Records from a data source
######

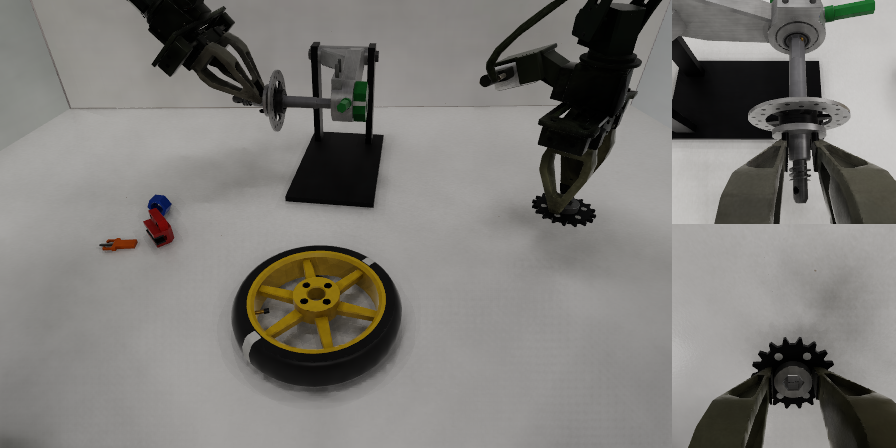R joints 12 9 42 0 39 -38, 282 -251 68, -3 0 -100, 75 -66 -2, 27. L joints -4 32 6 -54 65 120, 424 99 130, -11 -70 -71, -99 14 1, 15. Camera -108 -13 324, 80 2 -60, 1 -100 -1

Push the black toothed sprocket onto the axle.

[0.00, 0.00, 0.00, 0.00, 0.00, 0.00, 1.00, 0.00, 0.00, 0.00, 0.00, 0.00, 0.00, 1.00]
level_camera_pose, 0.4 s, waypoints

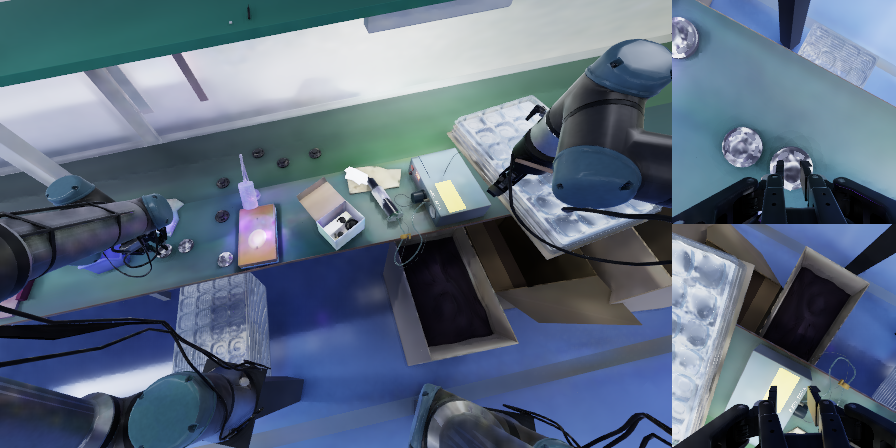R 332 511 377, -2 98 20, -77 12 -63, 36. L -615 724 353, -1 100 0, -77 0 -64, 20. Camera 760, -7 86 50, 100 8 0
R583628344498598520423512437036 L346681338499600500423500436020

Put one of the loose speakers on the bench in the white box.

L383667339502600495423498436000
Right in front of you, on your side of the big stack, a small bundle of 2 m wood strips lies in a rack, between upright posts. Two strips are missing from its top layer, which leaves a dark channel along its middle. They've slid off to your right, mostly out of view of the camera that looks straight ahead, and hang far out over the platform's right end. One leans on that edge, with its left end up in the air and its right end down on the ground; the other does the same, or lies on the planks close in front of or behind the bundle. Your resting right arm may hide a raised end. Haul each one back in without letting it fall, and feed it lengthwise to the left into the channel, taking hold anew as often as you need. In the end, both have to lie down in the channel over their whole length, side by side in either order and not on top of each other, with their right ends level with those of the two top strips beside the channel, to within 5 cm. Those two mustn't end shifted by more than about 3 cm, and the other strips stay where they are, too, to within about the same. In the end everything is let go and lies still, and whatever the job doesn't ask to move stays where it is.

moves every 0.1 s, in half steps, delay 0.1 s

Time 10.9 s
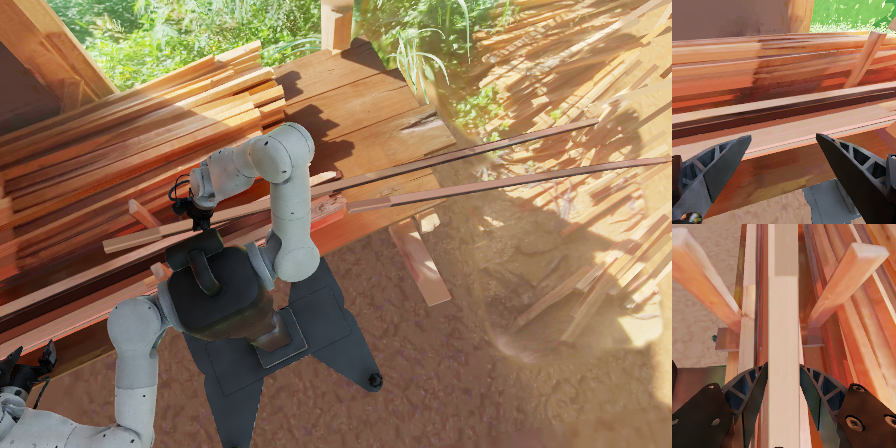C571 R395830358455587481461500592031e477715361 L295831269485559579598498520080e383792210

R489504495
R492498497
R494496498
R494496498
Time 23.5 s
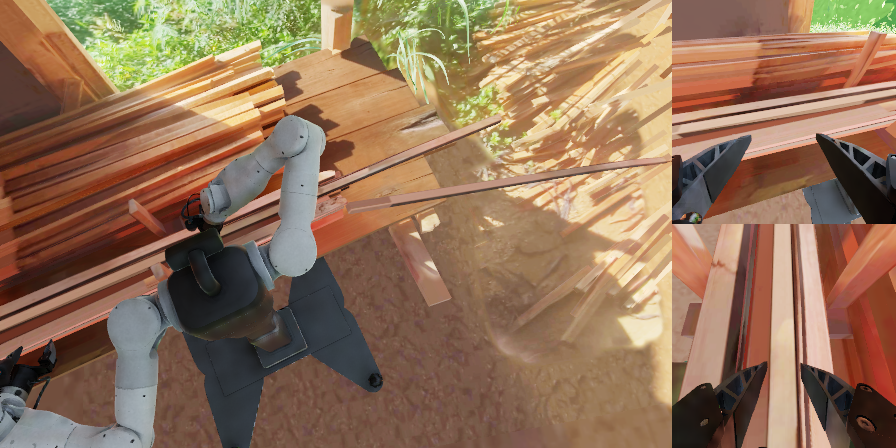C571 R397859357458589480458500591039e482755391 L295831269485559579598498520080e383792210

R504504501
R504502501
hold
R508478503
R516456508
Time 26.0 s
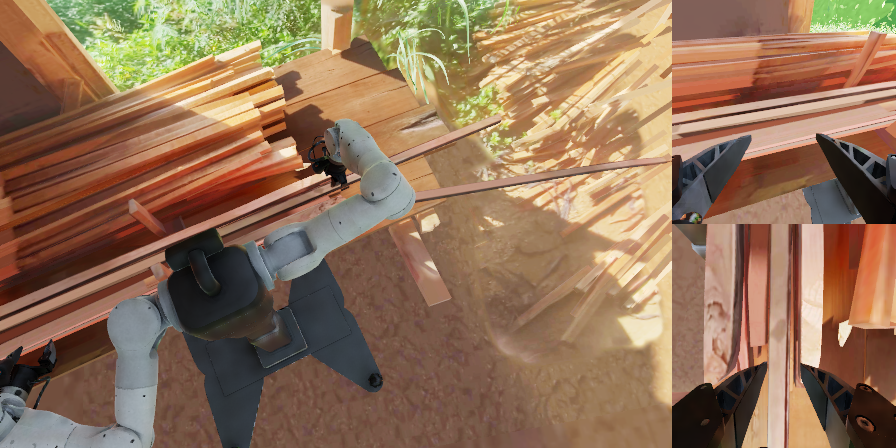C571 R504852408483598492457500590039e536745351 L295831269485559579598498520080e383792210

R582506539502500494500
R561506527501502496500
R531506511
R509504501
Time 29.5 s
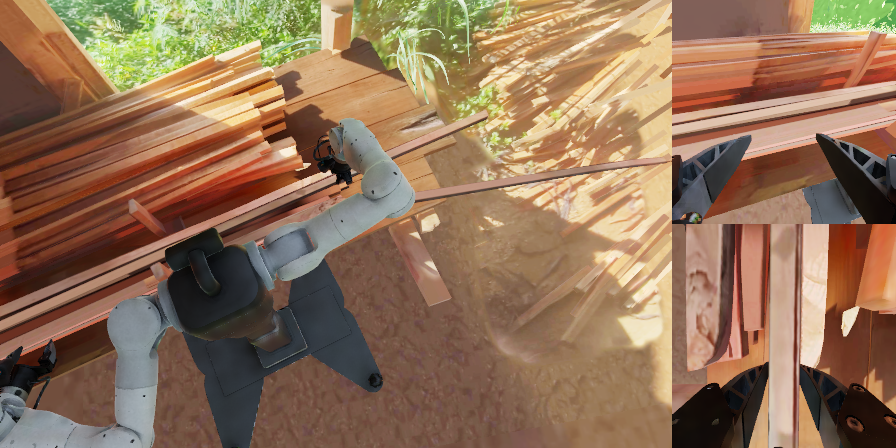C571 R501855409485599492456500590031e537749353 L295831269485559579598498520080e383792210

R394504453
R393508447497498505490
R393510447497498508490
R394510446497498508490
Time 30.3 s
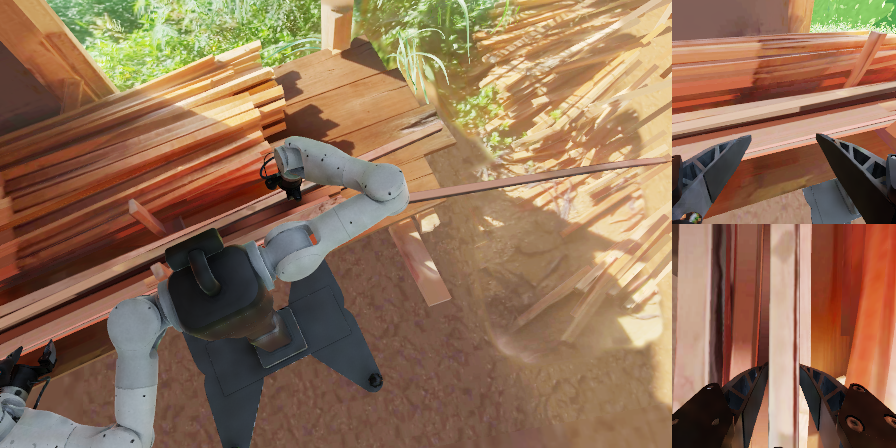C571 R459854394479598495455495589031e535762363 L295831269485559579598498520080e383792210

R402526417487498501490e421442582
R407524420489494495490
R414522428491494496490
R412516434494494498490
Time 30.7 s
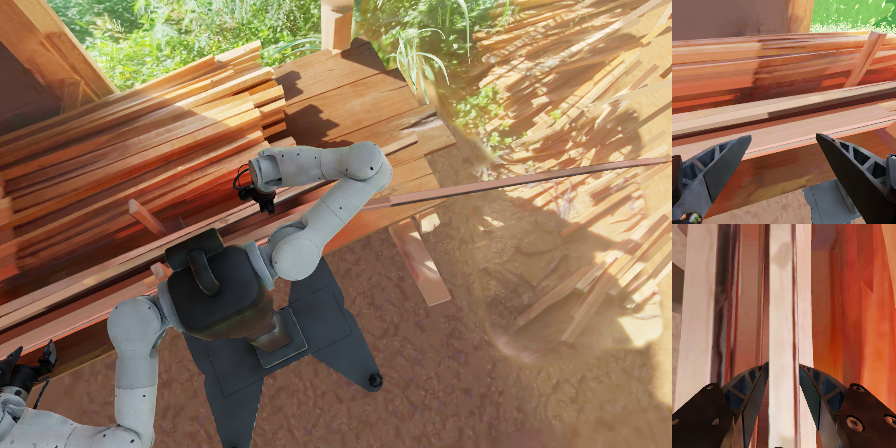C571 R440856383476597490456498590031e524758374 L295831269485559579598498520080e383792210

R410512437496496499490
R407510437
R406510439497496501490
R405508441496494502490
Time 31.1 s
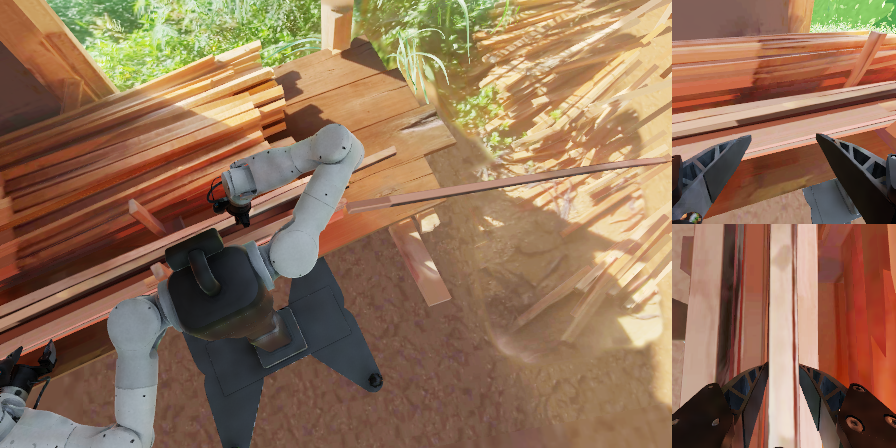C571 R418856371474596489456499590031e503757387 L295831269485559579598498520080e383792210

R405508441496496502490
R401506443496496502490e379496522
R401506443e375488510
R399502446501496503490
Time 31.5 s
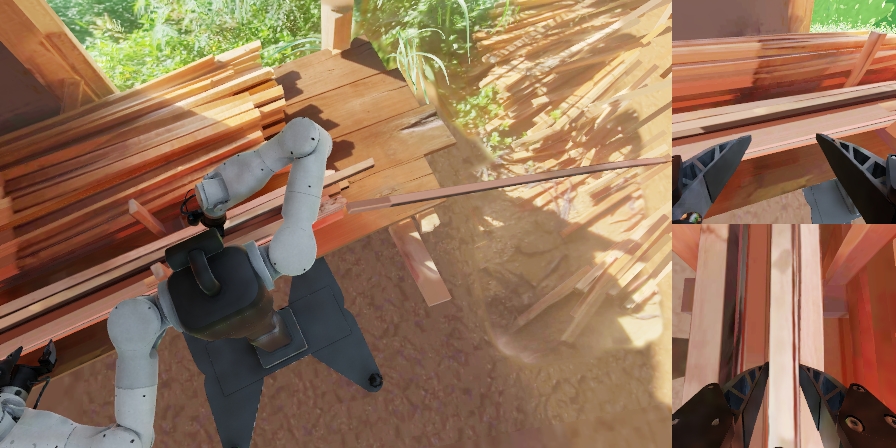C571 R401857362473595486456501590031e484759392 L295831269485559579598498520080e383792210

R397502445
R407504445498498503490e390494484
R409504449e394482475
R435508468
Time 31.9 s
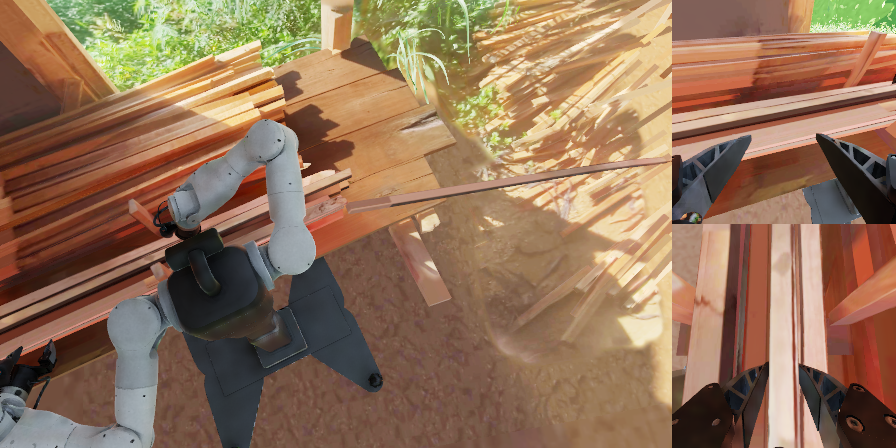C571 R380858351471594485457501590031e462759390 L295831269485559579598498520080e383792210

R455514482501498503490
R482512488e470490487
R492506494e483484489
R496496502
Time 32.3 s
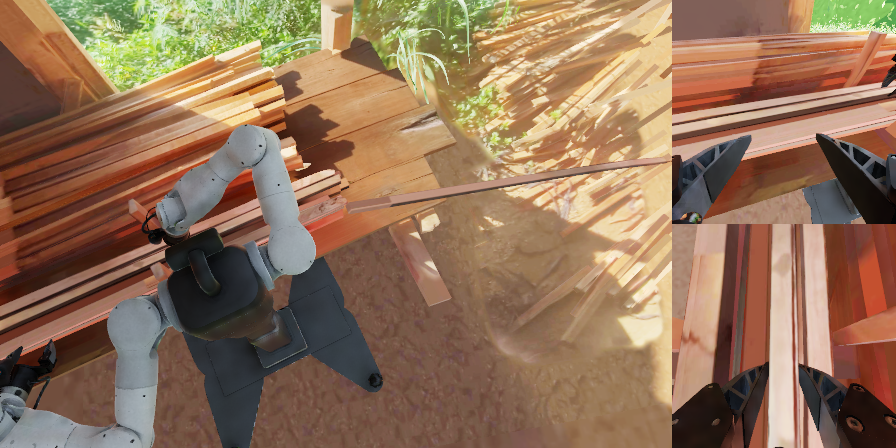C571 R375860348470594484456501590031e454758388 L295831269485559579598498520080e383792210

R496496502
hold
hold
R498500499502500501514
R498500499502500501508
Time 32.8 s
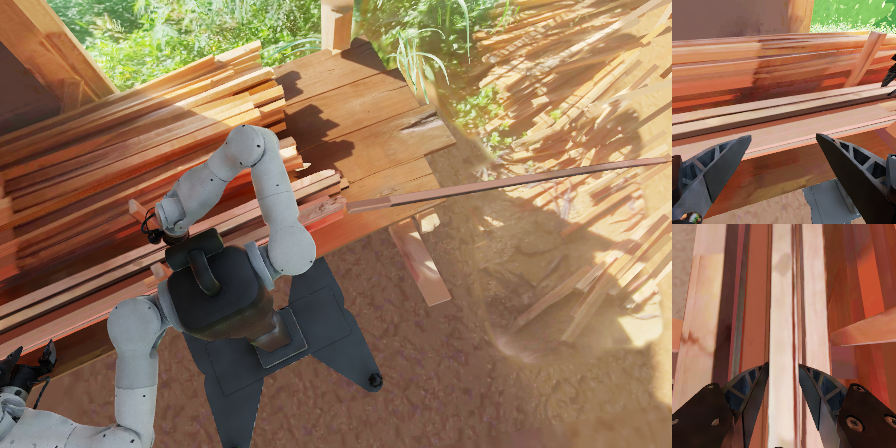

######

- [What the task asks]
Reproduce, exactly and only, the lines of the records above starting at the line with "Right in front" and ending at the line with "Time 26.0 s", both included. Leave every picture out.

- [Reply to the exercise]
Right in front of you, on your side of the big stack, a small bundle of 2 m wood strips lies in a rack, between upright posts. Two strips are missing from its top layer, which leaves a dark channel along its middle. They've slid off to your right, mostly out of view of the camera that looks straight ahead, and hang far out over the platform's right end. One leans on that edge, with its left end up in the air and its right end down on the ground; the other does the same, or lies on the planks close in front of or behind the bundle. Your resting right arm may hide a raised end. Haul each one back in without letting it fall, and feed it lengthwise to the left into the channel, taking hold anew as often as you need. In the end, both have to lie down in the channel over their whole length, side by side in either order and not on top of each other, with their right ends level with those of the two top strips beside the channel, to within 5 cm. Those two mustn't end shifted by more than about 3 cm, and the other strips stay where they are, too, to within about the same. In the end everything is let go and lies still, and whatever the job doesn't ask to move stays where it is.

moves every 0.1 s, in half steps, delay 0.1 s

Time 10.9 s
C571 R395830358455587481461500592031e477715361 L295831269485559579598498520080e383792210

R489504495
R492498497
R494496498
R494496498
Time 23.5 s
C571 R397859357458589480458500591039e482755391 L295831269485559579598498520080e383792210

R504504501
R504502501
hold
R508478503
R516456508
Time 26.0 s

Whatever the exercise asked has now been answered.